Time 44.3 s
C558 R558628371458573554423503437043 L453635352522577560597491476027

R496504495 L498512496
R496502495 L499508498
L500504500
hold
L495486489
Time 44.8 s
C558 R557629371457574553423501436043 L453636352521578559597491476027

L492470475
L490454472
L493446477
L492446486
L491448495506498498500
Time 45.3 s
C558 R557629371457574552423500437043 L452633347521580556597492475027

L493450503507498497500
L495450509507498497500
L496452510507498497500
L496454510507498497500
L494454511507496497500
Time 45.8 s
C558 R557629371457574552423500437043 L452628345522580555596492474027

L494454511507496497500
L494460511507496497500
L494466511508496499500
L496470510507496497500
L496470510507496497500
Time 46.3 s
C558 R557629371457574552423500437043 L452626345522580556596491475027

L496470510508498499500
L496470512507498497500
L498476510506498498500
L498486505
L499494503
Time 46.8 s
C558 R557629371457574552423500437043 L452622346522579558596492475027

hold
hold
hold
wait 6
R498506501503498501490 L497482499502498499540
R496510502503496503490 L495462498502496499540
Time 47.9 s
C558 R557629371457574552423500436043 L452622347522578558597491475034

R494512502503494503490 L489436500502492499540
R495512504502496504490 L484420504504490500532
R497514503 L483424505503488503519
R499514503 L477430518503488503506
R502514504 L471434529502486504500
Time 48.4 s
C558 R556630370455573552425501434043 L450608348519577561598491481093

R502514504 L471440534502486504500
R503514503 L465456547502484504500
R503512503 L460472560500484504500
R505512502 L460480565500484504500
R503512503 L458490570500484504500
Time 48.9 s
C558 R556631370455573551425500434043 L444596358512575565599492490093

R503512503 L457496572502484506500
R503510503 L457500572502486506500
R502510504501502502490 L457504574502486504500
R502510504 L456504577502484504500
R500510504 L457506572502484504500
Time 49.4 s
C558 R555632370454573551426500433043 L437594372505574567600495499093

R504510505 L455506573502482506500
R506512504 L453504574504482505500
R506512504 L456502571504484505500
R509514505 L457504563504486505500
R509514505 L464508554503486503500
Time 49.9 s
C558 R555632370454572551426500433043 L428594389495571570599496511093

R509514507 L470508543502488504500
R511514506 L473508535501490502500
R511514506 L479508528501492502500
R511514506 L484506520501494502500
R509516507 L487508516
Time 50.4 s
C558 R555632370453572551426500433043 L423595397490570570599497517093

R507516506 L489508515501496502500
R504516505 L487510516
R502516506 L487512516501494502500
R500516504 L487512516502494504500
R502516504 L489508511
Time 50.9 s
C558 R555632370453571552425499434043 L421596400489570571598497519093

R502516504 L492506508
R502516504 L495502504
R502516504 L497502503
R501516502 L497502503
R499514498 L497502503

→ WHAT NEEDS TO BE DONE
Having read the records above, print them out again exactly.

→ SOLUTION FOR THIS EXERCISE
Time 44.3 s
C558 R558628371458573554423503437043 L453635352522577560597491476027

R496504495 L498512496
R496502495 L499508498
L500504500
hold
L495486489
Time 44.8 s
C558 R557629371457574553423501436043 L453636352521578559597491476027

L492470475
L490454472
L493446477
L492446486
L491448495506498498500
Time 45.3 s
C558 R557629371457574552423500437043 L452633347521580556597492475027

L493450503507498497500
L495450509507498497500
L496452510507498497500
L496454510507498497500
L494454511507496497500
Time 45.8 s
C558 R557629371457574552423500437043 L452628345522580555596492474027

L494454511507496497500
L494460511507496497500
L494466511508496499500
L496470510507496497500
L496470510507496497500
Time 46.3 s
C558 R557629371457574552423500437043 L452626345522580556596491475027

L496470510508498499500
L496470512507498497500
L498476510506498498500
L498486505
L499494503
Time 46.8 s
C558 R557629371457574552423500437043 L452622346522579558596492475027

hold
hold
hold
wait 6
R498506501503498501490 L497482499502498499540
R496510502503496503490 L495462498502496499540
Time 47.9 s
C558 R557629371457574552423500436043 L452622347522578558597491475034

R494512502503494503490 L489436500502492499540
R495512504502496504490 L484420504504490500532
R497514503 L483424505503488503519
R499514503 L477430518503488503506
R502514504 L471434529502486504500
Time 48.4 s
C558 R556630370455573552425501434043 L450608348519577561598491481093

R502514504 L471440534502486504500
R503514503 L465456547502484504500
R503512503 L460472560500484504500
R505512502 L460480565500484504500
R503512503 L458490570500484504500
Time 48.9 s
C558 R556631370455573551425500434043 L444596358512575565599492490093

R503512503 L457496572502484506500
R503510503 L457500572502486506500
R502510504501502502490 L457504574502486504500
R502510504 L456504577502484504500
R500510504 L457506572502484504500
Time 49.4 s
C558 R555632370454573551426500433043 L437594372505574567600495499093

R504510505 L455506573502482506500
R506512504 L453504574504482505500
R506512504 L456502571504484505500
R509514505 L457504563504486505500
R509514505 L464508554503486503500
Time 49.9 s
C558 R555632370454572551426500433043 L428594389495571570599496511093

R509514507 L470508543502488504500
R511514506 L473508535501490502500
R511514506 L479508528501492502500
R511514506 L484506520501494502500
R509516507 L487508516
Time 50.4 s
C558 R555632370453572551426500433043 L423595397490570570599497517093

R507516506 L489508515501496502500
R504516505 L487510516
R502516506 L487512516501494502500
R500516504 L487512516502494504500
R502516504 L489508511
Time 50.9 s
C558 R555632370453571552425499434043 L421596400489570571598497519093

R502516504 L492506508
R502516504 L495502504
R502516504 L497502503
R501516502 L497502503
R499514498 L497502503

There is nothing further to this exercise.